Police made the discovery when they responded to a call from a flooded property on Silver Street.

But when police carried out searches of the building they found five rooms and a loft being used for the production of around 1,000 cannabis plants.

The plants were then removed and the haul was said to have a street value of £1m. They were subsequently destroyed.


The ever-popular World Black Pudding Lobbing Championship was back in Ramsbottom was back.

After being cancelled last year due to the pandemic, people were invited back to try their hand in the unique competition in a bid to be crowned champion.

Organiser Jim Cunliffe said at the time: “It is the just the tonic Ramsbottom needs after the last 18 months.”

Competitors hurl the local delicacy onto a 20ft-high plinth in a bid to dislodge a dozen Yorkshire puddings.

Participants have three attempts to knock down as many as possible with their underarm throws.


A collection of priceless pieces of art could be under ‘serious threat’ if more than £1m is not spent on the roof of Bury Art Museum.

Museum bosses were applying to Art’s Council England’s Museum Estate and Development (MEND) fund for support to enable the renovation of the gallery’s roof.

If successful, they would receive around £800,000 and an additional £201,000 of Bury Council’s capital reserve would be needed to meet the cost.

If the funding from MEND is not received, the council will recommend that the entire costs are met from the council’s capital budget.

Bury Art Museum opened in 1901 and was purpose-built to display the Wrigley Collection of Victorian art gifted to the people of Bury.
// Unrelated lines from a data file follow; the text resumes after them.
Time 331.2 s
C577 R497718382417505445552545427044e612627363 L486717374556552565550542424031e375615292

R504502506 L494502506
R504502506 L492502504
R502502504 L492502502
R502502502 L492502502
A condition of the gift was that a gallery was built to house it.


The first Afghan family of refugees were resettled in Bury.

They said were ‘overwhelmed’ at the warm welcome they received

Bury Council made available an extra 10 homes in the borough to those fleeing Afghanistan as part of a national programme of resettlement, meaning between 30 and 40 refugees are to settle in the borough.

In addition to the Afghan crisis response, the authority supports the dispersal of around 40 families each year, through government agency Serco, who deal with asylum seekers and refugees.


Football fans were celebrating this month when £1m of government ‘levelling up’ funding was handed to Bury FC campaigners to help buy up Gigg Lane.

Announcing the award, Michael Gove, the Secretary of State said the collapse of The Shakers in 2019 was a “stain on English football”.

Bury FC Supporters Society, otherwise known as Forever Bury, with the Community Ownership Fund, had lodged a bid to secure the historic ground’s future.

And Mr Gove confirmed the supporters collective had been successful, as campaigners look to bring football back to Gigg Lane for the 2022-23 season.

Mr Gove said: “I pay enormous tribute to Bury’s supporters, who have shown incredible resolve in their fight to bring their beloved club back to life.

“By helping rescue the historic Gigg Lane stadium, we are helping to put power back into their hands and securing a cherished asset for the wider community.”